Average Calculator
Calculate the average (arithmetic mean), weighted average, median, mode, range, sum, and standard deviation of any set of numbers. Supports both simple and weighted averages with step-by-step formula breakdowns. Essential for grades, statistics, data analysis, and everyday math.

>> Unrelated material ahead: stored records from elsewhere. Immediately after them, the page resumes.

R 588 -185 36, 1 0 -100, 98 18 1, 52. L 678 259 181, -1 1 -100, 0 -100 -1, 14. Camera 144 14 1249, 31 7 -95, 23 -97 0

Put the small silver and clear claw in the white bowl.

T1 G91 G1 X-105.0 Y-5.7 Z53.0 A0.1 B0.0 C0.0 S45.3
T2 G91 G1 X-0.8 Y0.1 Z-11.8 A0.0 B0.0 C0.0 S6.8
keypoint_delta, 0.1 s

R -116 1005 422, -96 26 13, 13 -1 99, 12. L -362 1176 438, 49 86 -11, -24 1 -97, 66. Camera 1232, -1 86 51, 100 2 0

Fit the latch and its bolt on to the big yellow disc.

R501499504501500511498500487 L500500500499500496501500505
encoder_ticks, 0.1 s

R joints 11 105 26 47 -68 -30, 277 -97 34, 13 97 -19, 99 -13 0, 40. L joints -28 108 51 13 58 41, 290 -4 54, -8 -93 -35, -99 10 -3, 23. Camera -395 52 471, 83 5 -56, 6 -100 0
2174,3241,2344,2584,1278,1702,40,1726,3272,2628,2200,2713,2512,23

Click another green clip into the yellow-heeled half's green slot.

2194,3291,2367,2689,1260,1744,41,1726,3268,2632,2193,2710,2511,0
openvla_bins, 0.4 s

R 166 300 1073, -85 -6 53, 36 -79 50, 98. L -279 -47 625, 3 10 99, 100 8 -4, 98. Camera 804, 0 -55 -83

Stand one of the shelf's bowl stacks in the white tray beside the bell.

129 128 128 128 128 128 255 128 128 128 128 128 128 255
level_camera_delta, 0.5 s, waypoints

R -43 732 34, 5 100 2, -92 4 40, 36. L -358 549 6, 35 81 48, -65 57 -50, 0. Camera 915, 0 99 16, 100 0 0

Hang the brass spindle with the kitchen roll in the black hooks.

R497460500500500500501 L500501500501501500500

Calculate the arithmetic mean of a set of numbers
Supports commas, spaces, tabs, or new lines. Paste from spreadsheets works too.
Statistical Summary
Complete breakdown of your dataset
Step-by-Step Calculation
How the arithmetic mean is computed
Formula
Mean = Sum of values / Number of values
Step 1: Add all values together
10 + 20 + 30 + 40 + 50 = 150
Step 2: Divide by the count (5)
150 / 5 = 30
Value Distribution
Frequency distribution of your dataset
What Is an Average?
Understanding mean, median, mode, and more
An average is a single number that represents the central or typical value of a dataset. The most common type is the arithmetic mean, calculated by adding all values and dividing by the count. Averages are used everywhere — from school grades and sports statistics to financial analysis and scientific research.
Arithmetic Mean Formula
Mean = (x₁ + x₂ + ... + xₙ) / n
Types of Averages
Different measures of central tendency explained
Arithmetic Mean (Simple Average)
The sum of all values divided by the count. Most commonly used average. Sensitive to outliers — a single extreme value can shift the mean significantly.
Weighted Average
Each value is multiplied by a weight reflecting its importance before summing and dividing by the total weight. Used in GPA calculations, stock portfolio returns, and grade averages where different assignments have different point values.
Median
The middle value when data is sorted in order. If the count is even, it is the average of the two middle values. Less sensitive to outliers than the mean, making it better for skewed distributions like income data.
Mode
The value that appears most frequently. A dataset can have no mode (all values unique), one mode (unimodal), or multiple modes (bimodal, multimodal). Useful for categorical data where mean and median are not applicable.
How Weighted Average Works
When simple averages are not enough
A weighted average assigns different levels of importance (weights) to each value. This is essential when some data points matter more than others.
Weighted Average Formula
Weighted Avg = (w₁x₁ + w₂x₂ + ... + wₙxₙ) / (w₁ + w₂ + ... + wₙ)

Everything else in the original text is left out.